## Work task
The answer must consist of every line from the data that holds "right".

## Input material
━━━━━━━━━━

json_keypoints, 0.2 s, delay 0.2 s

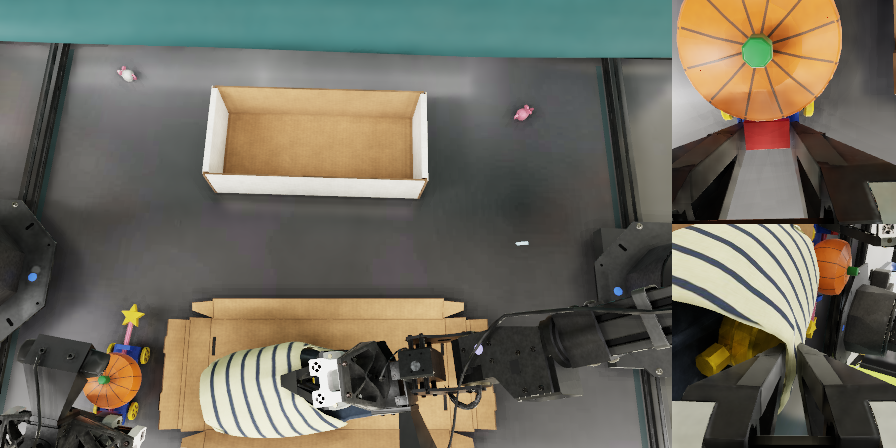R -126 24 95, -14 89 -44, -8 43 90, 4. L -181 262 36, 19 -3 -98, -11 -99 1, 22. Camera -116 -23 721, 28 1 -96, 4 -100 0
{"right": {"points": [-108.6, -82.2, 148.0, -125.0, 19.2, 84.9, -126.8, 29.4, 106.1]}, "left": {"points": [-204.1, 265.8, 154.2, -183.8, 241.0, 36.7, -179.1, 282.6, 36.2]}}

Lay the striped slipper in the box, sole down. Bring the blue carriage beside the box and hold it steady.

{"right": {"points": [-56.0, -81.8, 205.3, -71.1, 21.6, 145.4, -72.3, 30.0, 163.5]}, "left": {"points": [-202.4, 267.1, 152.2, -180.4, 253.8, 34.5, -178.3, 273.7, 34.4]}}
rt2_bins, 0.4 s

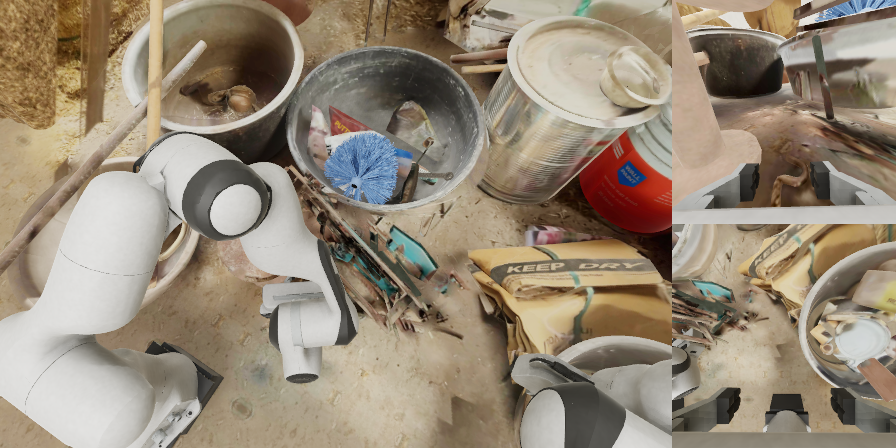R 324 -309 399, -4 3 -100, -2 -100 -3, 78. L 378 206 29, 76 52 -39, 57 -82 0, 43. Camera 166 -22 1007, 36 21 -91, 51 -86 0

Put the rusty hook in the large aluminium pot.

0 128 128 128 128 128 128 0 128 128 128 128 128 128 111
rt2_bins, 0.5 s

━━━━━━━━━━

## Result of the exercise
{"right": {"points": [-108.6, -82.2, 148.0, -125.0, 19.2, 84.9, -126.8, 29.4, 106.1]}, "left": {"points": [-204.1, 265.8, 154.2, -183.8, 241.0, 36.7, -179.1, 282.6, 36.2]}}
{"right": {"points": [-56.0, -81.8, 205.3, -71.1, 21.6, 145.4, -72.3, 30.0, 163.5]}, "left": {"points": [-202.4, 267.1, 152.2, -180.4, 253.8, 34.5, -178.3, 273.7, 34.4]}}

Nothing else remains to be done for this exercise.